What happens if this allocation fails?
And how often does it occur -- does that add significant overhead?
> +
> + rqstp->rq_xprt->xpt_net = net;
> + __set_bit(RQ_SECURE, &rqstp->rq_flags);
> + rqstp->rq_proc = 1;
> + rqstp->rq_vers = 3;
IMO these need to be symbolic constants, not integers. Or, at least
there needs to be some documenting comments that explain these are
fake and why that's OK to do. Or, are there better choices?

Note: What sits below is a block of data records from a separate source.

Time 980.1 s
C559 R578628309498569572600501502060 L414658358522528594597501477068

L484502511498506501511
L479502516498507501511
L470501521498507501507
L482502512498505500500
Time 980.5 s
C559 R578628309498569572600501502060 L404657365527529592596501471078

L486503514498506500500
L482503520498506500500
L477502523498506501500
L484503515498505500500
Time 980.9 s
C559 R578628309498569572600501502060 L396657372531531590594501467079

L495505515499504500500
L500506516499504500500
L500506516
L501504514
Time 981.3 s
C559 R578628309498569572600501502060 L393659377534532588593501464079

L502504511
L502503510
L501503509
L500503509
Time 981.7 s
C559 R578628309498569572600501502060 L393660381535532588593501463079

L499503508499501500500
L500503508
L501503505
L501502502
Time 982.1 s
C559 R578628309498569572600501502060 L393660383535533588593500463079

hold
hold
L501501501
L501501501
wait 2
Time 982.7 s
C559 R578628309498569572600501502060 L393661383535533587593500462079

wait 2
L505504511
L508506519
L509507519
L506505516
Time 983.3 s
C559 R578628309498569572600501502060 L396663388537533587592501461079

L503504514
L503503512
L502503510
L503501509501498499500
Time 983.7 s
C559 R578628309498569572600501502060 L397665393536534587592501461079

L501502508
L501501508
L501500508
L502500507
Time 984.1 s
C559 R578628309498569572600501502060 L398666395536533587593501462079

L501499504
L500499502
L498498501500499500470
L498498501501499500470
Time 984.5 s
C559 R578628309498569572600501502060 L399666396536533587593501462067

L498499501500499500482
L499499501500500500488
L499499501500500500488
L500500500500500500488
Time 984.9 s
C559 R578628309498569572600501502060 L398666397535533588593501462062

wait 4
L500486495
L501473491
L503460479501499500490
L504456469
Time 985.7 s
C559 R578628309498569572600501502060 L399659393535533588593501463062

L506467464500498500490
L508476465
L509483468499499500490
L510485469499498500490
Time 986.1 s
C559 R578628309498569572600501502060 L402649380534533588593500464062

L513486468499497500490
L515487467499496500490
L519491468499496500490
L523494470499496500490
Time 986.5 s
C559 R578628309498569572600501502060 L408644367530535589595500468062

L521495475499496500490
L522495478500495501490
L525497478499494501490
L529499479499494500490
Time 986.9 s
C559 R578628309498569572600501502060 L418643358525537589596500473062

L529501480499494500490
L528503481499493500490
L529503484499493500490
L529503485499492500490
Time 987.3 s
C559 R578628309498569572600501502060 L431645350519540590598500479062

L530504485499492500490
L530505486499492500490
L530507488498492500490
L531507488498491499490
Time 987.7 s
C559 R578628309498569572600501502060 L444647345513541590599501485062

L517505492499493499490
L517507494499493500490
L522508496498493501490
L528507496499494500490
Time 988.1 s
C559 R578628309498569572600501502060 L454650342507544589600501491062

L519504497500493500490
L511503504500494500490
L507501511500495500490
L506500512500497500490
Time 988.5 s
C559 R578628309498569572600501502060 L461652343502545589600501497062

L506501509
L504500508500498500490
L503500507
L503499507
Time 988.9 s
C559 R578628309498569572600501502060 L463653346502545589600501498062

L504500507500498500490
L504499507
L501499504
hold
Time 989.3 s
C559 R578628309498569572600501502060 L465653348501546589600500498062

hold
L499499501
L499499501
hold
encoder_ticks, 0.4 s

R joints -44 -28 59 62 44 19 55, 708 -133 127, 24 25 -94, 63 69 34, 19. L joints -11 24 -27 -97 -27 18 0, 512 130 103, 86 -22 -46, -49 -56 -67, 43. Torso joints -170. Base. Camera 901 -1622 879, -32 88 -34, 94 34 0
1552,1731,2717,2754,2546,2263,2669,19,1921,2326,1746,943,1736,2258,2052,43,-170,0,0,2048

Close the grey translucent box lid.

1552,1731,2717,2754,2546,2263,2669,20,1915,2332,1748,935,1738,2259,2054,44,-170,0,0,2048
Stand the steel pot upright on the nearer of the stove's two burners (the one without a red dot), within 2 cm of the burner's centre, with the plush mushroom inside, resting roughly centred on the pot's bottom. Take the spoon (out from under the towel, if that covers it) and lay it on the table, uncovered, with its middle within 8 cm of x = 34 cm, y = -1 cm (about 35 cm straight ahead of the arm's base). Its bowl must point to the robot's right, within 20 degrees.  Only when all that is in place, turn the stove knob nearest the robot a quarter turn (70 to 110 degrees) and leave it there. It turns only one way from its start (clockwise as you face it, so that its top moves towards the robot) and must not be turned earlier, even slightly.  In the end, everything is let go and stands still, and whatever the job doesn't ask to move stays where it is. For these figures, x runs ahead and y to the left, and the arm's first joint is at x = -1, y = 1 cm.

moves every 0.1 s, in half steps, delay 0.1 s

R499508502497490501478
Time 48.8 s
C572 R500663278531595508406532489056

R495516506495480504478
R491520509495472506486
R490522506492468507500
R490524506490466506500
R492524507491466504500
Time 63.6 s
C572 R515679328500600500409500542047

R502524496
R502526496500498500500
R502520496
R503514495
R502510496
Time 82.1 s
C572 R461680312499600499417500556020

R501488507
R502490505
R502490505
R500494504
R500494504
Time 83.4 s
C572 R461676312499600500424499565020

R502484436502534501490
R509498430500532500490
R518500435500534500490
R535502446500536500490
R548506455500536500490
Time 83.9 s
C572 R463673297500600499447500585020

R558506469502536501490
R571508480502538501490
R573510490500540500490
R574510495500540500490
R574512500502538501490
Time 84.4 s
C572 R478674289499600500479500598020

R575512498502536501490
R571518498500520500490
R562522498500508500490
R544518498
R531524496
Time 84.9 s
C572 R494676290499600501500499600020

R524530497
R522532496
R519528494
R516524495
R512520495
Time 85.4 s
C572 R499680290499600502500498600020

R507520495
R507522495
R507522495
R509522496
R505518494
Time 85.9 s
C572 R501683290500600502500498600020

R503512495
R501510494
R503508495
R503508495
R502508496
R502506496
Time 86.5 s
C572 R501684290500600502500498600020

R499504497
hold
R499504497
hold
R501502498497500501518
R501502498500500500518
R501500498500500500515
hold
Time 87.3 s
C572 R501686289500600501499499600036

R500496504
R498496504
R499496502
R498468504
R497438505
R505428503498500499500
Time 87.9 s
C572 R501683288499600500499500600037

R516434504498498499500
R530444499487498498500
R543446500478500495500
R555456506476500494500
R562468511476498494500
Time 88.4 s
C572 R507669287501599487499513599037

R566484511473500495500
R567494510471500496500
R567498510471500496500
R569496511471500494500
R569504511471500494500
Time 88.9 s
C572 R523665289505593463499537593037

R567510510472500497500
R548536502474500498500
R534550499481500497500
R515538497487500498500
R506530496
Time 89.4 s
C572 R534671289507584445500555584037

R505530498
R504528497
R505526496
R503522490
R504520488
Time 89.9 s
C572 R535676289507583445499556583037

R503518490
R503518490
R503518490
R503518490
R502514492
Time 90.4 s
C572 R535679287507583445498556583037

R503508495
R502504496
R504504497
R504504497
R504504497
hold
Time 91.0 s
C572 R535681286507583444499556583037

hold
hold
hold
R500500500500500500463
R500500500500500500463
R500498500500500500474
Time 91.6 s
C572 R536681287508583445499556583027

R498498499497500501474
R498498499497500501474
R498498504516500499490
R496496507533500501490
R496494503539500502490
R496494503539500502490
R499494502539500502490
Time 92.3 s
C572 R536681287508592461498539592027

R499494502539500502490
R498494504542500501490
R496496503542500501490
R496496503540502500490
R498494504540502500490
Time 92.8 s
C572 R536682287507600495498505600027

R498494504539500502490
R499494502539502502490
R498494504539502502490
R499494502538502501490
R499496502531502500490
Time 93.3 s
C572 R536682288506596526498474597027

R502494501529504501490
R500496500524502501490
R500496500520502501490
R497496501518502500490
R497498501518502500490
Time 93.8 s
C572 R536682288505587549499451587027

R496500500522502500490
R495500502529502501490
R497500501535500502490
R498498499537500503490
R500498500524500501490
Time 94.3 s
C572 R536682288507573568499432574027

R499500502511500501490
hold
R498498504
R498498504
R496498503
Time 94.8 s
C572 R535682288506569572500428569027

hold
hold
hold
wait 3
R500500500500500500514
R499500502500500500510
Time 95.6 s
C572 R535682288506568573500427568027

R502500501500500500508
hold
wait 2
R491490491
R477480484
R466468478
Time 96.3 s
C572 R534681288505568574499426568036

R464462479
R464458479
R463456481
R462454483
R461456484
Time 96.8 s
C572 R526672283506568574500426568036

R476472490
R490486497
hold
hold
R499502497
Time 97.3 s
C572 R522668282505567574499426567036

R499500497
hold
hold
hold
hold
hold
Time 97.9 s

> + rqstp->rq_prot = IPPROTO_TCP;
> + rqstp->rq_server = nn->nfsd_serv;
> +
> + /* Note: we're connecting to ourself, so source addr == peer addr */
> + rqstp->rq_addrlen = rpc_peeraddr(rpc_clnt,
> + (struct sockaddr *)&rqstp->rq_addr,
> + sizeof(rqstp->rq_addr));
> +
> + rpcauth_map_to_svc_cred_local(rpc_clnt->cl_auth, cred, &rqstp->rq_cred);
> +
> + /*
> + * set up enough for svcauth_unix_set_client to be able to wait
> + * for the cache downcall. Note that we do _not_ want to allow the
> + * request to be deferred for later revisit since this rqst and xprt
> + * are not set up to run inside of the normal svc_rqst engine.
> + */
> + INIT_LIST_HEAD(&rqstp->rq_xprt->xpt_deferred);
> + kref_init(&rqstp->rq_xprt->xpt_ref);
> + spin_lock_init(&rqstp->rq_xprt->xpt_lock);
> + rqstp->rq_chandle.thread_wait = 5 * HZ;
> +
> + status = svcauth_unix_set_client(rqstp);
> + switch (status) {
> + case SVC_OK:
> + break;
> + case SVC_DENIED:
> + status = -ENXIO;
> + goto out_err;
> + default:
> + status = -ETIMEDOUT;
> + goto out_err;
> + }
Interesting. Why would svcauth_unix_set_client fail for a local I/O
request? Wouldn't it only be because the local application is trying
to open a file it doesn't have permission to?
> + return rqstp;
> +
> +out_err:
> + nfsd_local_fakerqst_destroy(rqstp);
> + return ERR_PTR(status);
> +}
> +
> +/*
> + * nfsd_open_local_fh - lookup a local filehandle @nfs_fh and map to @file
> + *
> + * This function maps a local fh to a path on a local filesystem.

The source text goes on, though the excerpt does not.